Solving for Angle of Elevation: p = 12.67°

[thereddevils]

Homework Statement

A small ball is projected with a speed of 10 m/s at an angle of elevation of p from the top of a vertical pole whose height is 15 m from the level ground. The ball hits the ground at a point whose horizontal distance from the foot of the pole is 20 m . Find the value of p . gravity=10 m/s^2

Homework Equations

The Attempt at a Solution

Consider horizontal motion , s=Vx t

20=10 (cos p) t

t=2/(cos p) --1

Consider vertical motion,

15=10 (sin p)(2/(cos p))+1/2 (10)(2\(cos p))^2

15 cos^2 p -20 sin p cos p -20 =0

3 cos 2p - 4 sin 2p=1

5 cos (2p+53.13)=1

2p+53.13=78.46

therefore , p=12.67 degrees

Am i correct ?

 

[rl.bhat]

15=10 (sin p)(2/(cos p))-1/2 (10)(2\(cos p))^2

Till the above step you are right except one sign.

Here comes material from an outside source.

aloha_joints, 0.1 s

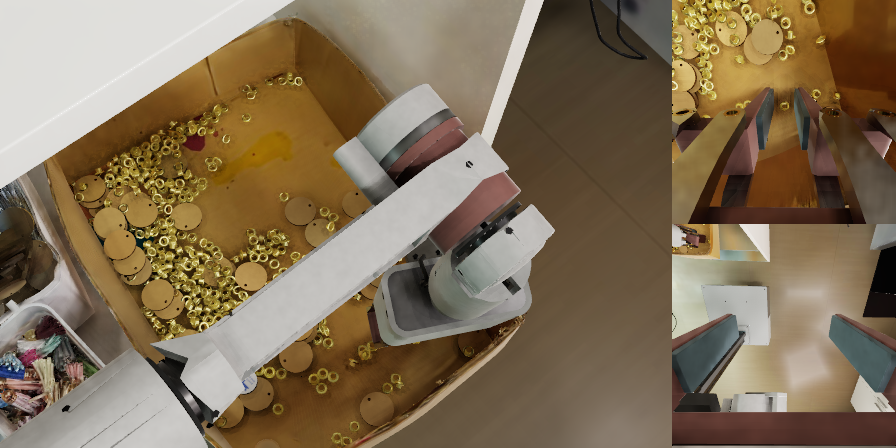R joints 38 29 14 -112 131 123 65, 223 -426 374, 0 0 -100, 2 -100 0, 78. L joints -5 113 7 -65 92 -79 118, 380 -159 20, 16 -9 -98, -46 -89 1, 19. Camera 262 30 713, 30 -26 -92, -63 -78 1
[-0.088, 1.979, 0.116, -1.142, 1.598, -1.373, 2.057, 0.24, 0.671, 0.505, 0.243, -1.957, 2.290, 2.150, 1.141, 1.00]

Next

15 = 20tan(p) - 20sec^2(p)

Put sec^2(p) = 1 + tan^2(p) and solve for tan(p)

 

[thereddevils]

15=10 (sin p)(2/(cos p))-1/2 (10)(2\(cos p))^2

Till the above step you are right except one sign. Next

15 = 20tan(p) - 20sec^2(p)

Put sec^2(p) = 1 + tan^2(p) and solve for tan(p)

Thanks but isn't the ball being projected downwards which is in the path of the gravity pull ?

 

[rl.bhat]

Thanks but isn't the ball being projected downwards which is in the path of the gravity pull ?

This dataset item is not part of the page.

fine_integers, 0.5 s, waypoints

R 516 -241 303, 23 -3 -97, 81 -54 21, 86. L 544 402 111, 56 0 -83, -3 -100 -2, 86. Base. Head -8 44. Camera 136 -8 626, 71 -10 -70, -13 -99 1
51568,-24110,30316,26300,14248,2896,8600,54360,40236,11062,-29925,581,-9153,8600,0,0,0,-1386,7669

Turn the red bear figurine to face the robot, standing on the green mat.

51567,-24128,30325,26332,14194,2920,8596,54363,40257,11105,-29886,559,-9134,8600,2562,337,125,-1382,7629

Projected at an angle of elevation means up against the gravitational pull.

 

[americanforest]

Be careful with your signs in your equation for the vertical position. We can use, since the acceleration due to gravity is approximately constant:

$$\Delta y \equiv y_{f}-y_{0}=v_{y}t+\frac{1}{2}at^{2}$$

If we define our coordinate system so that up is positive and down, negative then we are given

$$y_{0}=+15, v_{y}=+10sin(p), a=-g=-9.8$$

Since it starts out above the ground and is shot with an initial velocity up and gravity pulls it down.

 

[thereddevils]

Projected at an angle of elevation means up against the gravitational pull.

got it , thanks